As the 9th Caribbean Renewable Energy Forum (CREF 2017) and the Utility Leaders Grid Modernization Workshop, took place October 18-20 in Miami, Florida, and the issue of how to build disaster resilient, climate-friendly, renewable energy systems was discussed. VERGNET has always been at the forefront of that topic, advising electrical authorities throughout the region.

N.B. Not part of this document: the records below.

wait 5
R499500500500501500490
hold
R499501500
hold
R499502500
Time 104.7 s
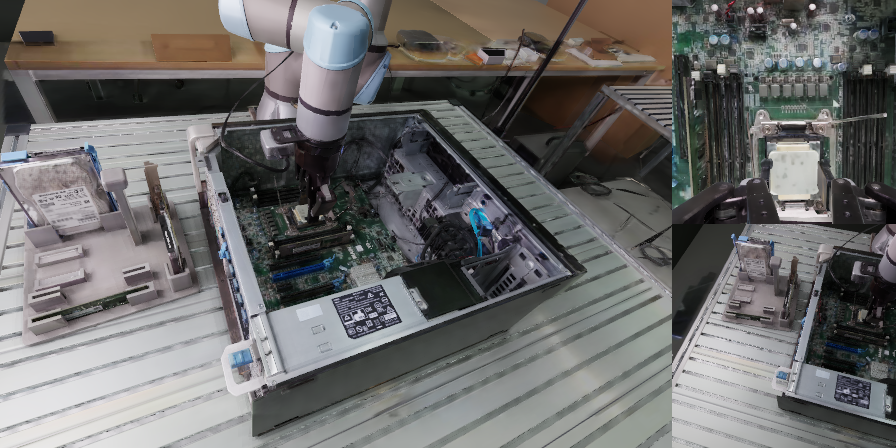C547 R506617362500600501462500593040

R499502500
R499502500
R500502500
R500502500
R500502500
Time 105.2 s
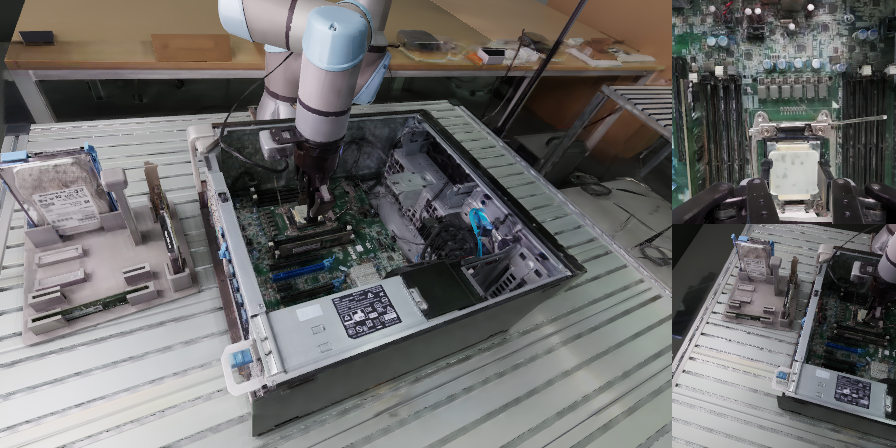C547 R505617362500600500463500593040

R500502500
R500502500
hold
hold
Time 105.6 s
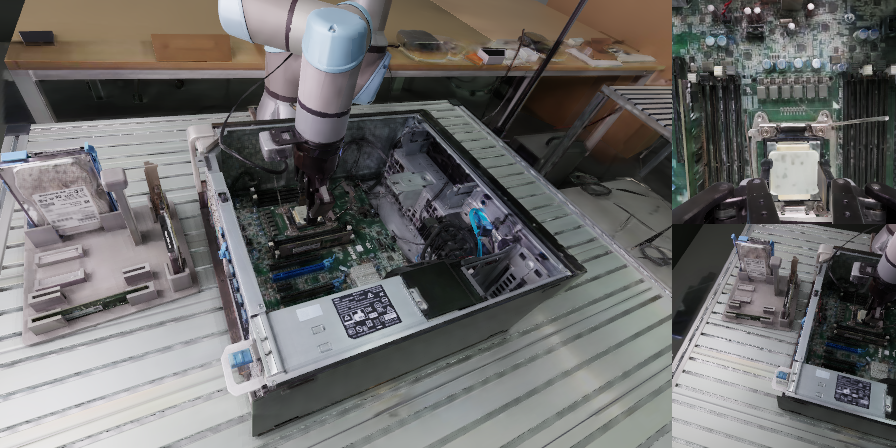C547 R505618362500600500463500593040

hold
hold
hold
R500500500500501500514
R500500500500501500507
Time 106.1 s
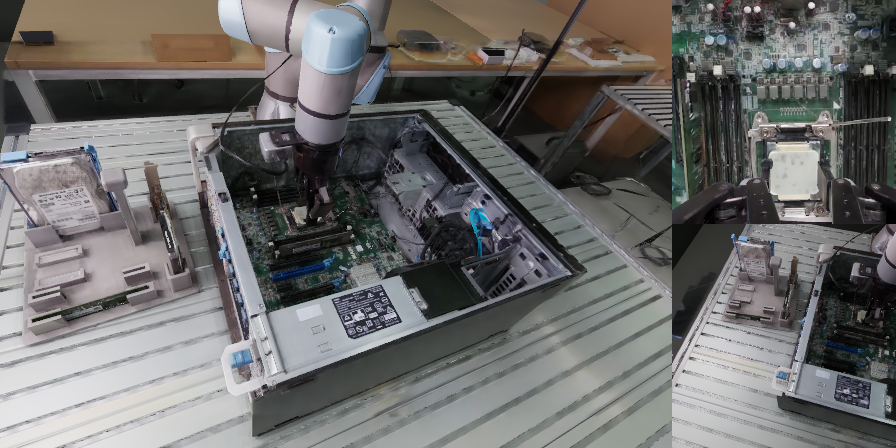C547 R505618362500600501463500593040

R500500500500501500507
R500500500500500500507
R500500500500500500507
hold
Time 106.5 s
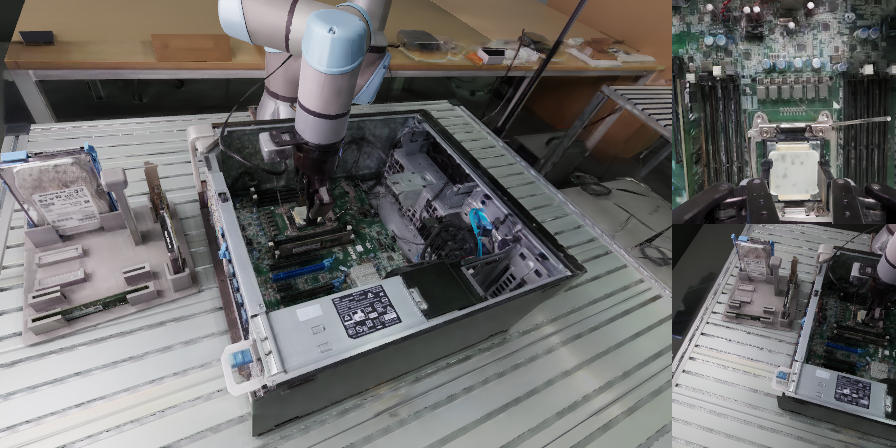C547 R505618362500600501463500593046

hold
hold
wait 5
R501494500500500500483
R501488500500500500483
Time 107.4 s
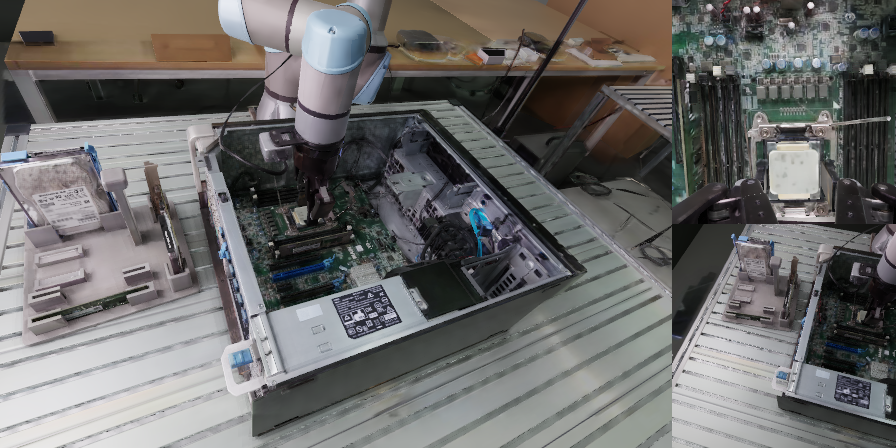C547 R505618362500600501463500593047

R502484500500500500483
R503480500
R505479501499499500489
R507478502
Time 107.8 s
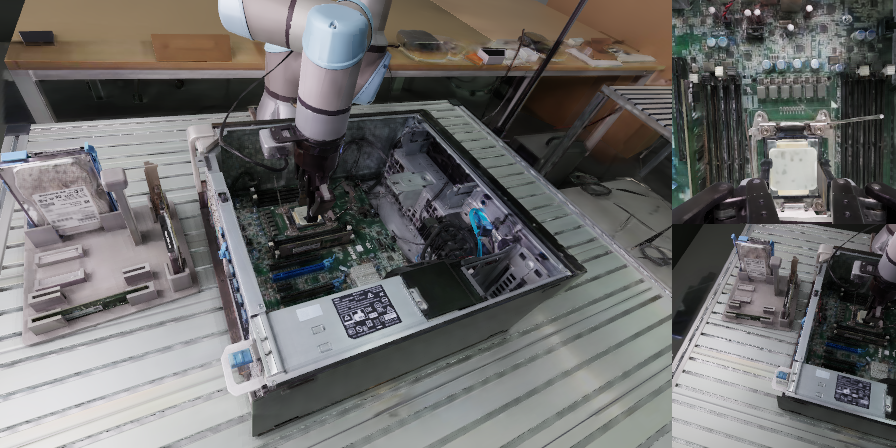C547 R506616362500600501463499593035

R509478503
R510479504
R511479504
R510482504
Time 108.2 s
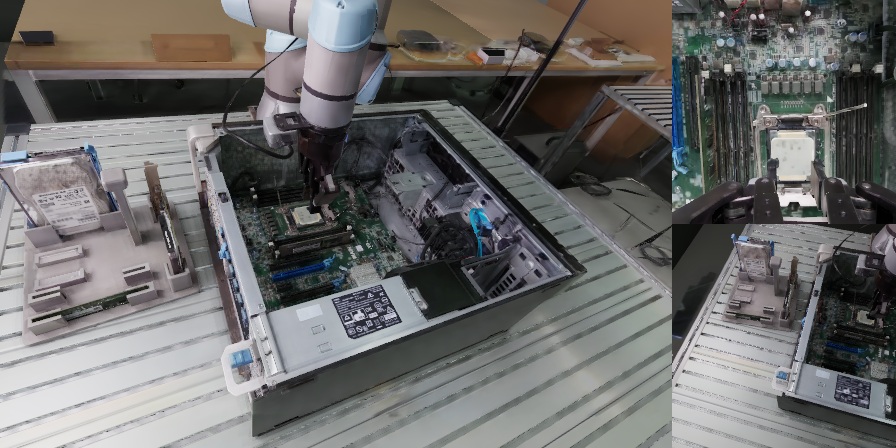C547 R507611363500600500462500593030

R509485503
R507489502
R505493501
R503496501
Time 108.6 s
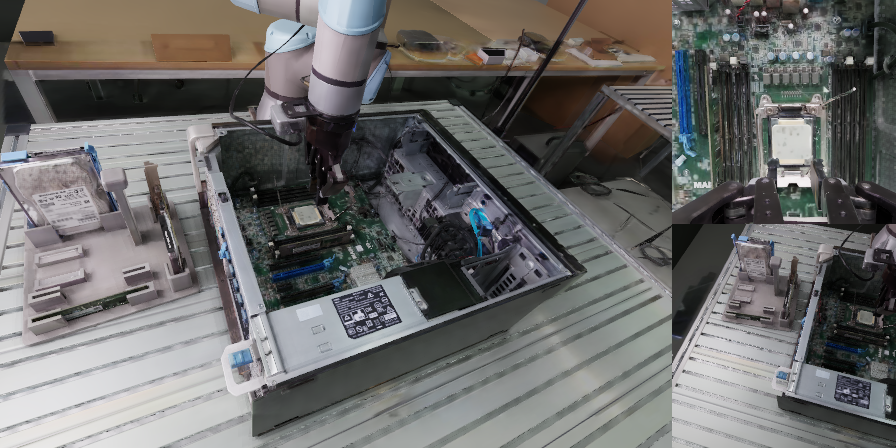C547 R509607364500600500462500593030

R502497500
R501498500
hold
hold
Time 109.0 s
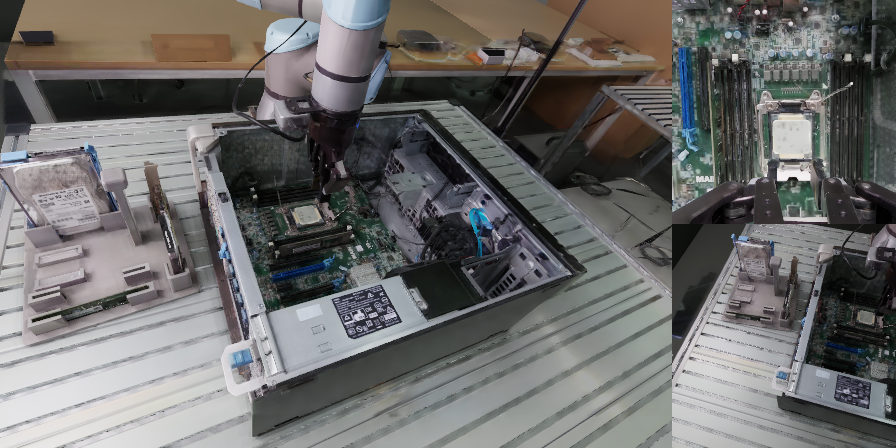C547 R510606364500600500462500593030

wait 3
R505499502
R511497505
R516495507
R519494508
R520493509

With over 25 years experience on microgrids and remote areas, VERGNET is a major contributor to renewables and resilience through its focus and commitment in these areas.

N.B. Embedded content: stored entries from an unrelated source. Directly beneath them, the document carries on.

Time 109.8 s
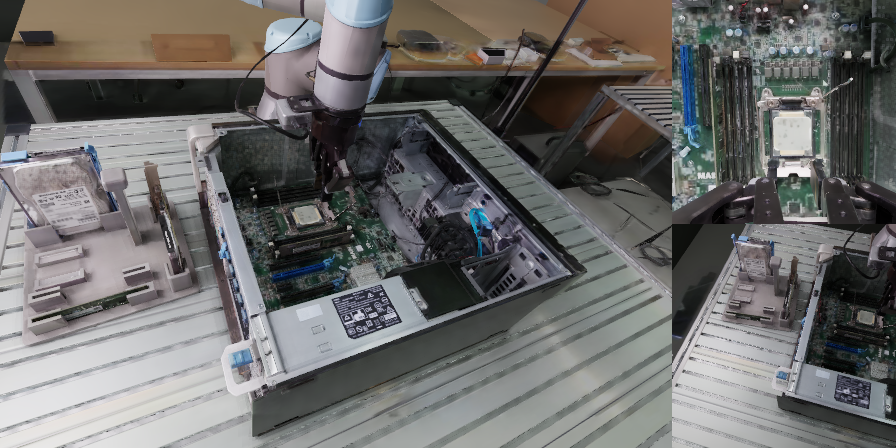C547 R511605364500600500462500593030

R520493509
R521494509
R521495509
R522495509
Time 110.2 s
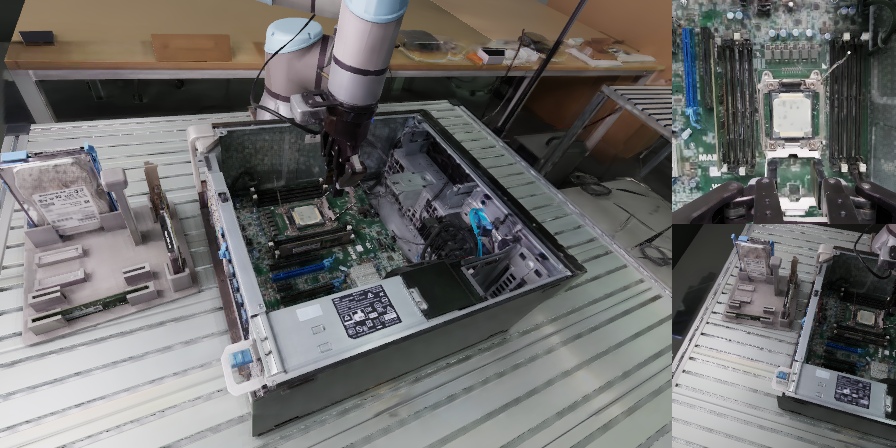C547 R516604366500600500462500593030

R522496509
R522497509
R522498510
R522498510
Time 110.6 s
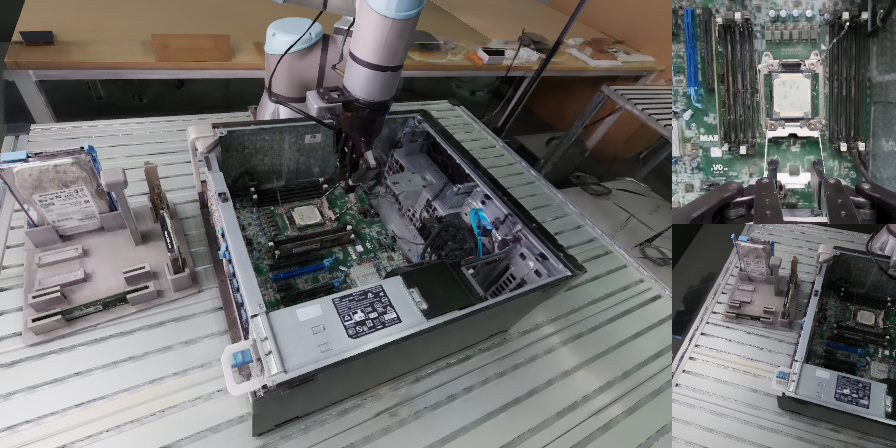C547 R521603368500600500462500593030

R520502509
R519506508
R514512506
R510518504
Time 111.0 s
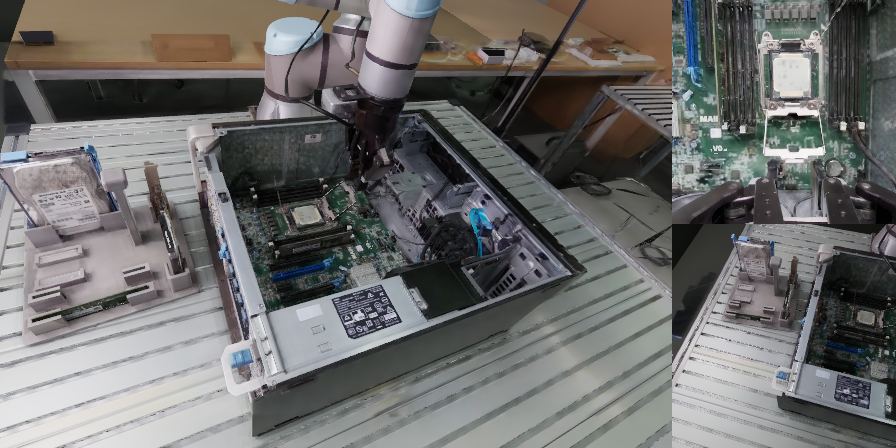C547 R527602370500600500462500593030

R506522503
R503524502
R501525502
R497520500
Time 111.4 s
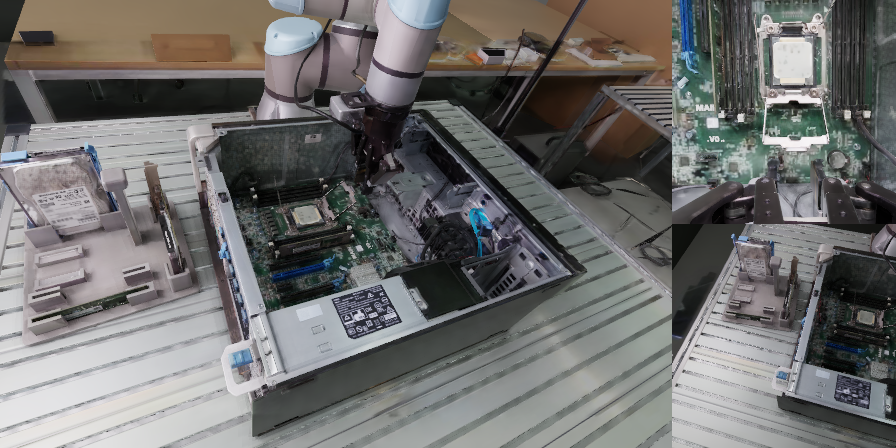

The company’s thought-leadership and advocacy for better adapted and bespoke energy solutions has been consistent over the years in the Caribbean region as well as within other regions across the world.

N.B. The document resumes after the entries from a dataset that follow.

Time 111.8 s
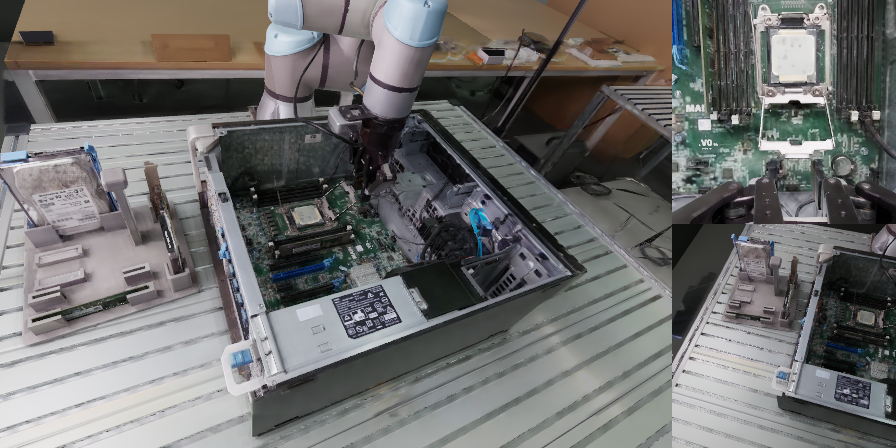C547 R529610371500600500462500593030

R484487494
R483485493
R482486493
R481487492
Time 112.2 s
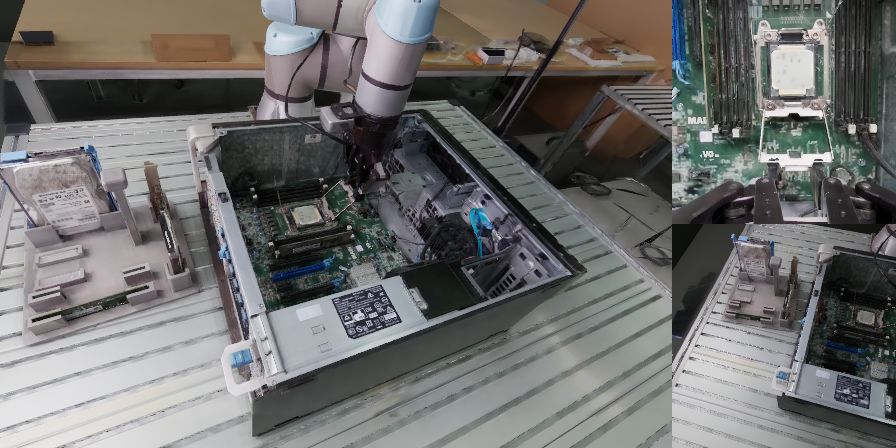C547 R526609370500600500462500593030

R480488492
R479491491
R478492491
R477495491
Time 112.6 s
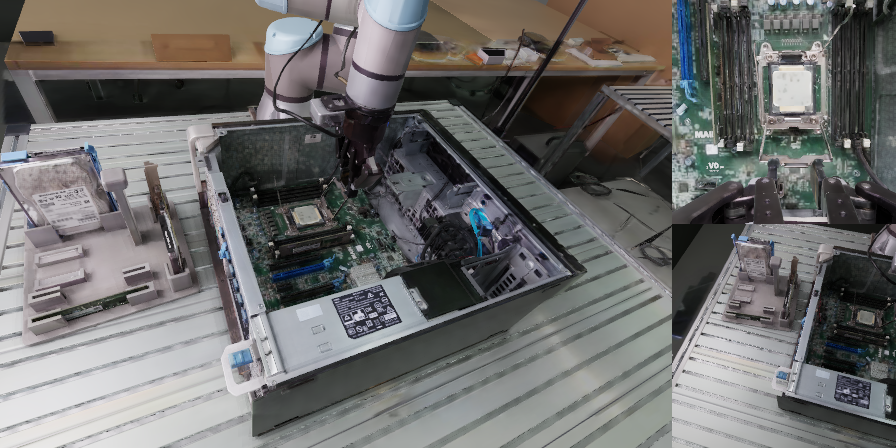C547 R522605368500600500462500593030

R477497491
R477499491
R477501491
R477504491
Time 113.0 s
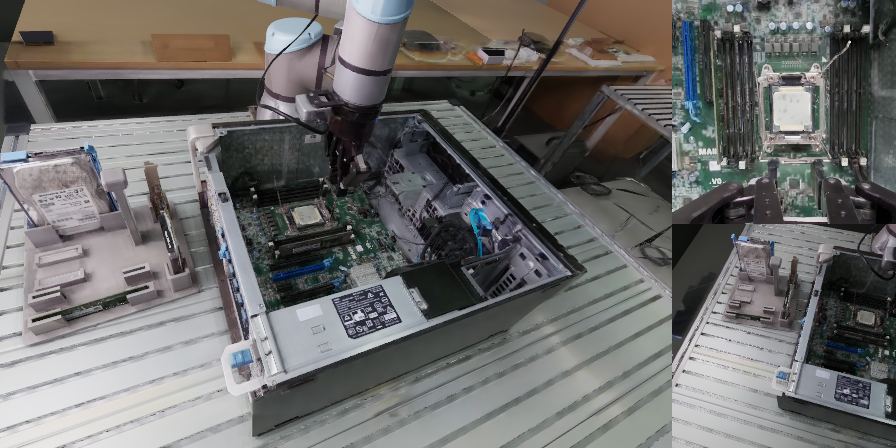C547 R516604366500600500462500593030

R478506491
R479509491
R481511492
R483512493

How to avoid a total black out in the islands?
Puerto Rico, home to 3.4 million US citizens, was just beginning to heal from Hurricane Irma when it was hit by Hurricane Maria, one of the strongest hurricanes to ever hit Puerto Rico. All the island infrastructure has drastically suffered from the record rainfall and catastrophic flooding and sustained winds of up to 155 mph i.e. 68 m/s (gusts reaching 195 mph i.e. 85.8 m/s*) from cyclones : “We’re talking here about major devastation,” Carlos Mercader, a spokesperson for the Puerto Rican government, told PBS NewsHour Wednesday. “And when we say major devastation, that means that in terms of infrastructure, we have full communities that 80 or 90 percent of the homes are a complete disaster. They are totally lost.” Communications to and from Puerto Rico are strained (cell service has been all but wiped out on the island), there is no electricity on the entire island — and it could remain that way for months. At least one wind farm (made of 13, 1.8 MW conventional wind turbines), at the Eastern tip of the island, was destroyed (whereas the 3 anti-cyclonic Vergnet MP-C turbines remained unscathed). Most utility-size PV plants (46.7 MW in Humacao, 23.7 MW in Guyama, Humacao’s sewage treatment facility) were destroyed.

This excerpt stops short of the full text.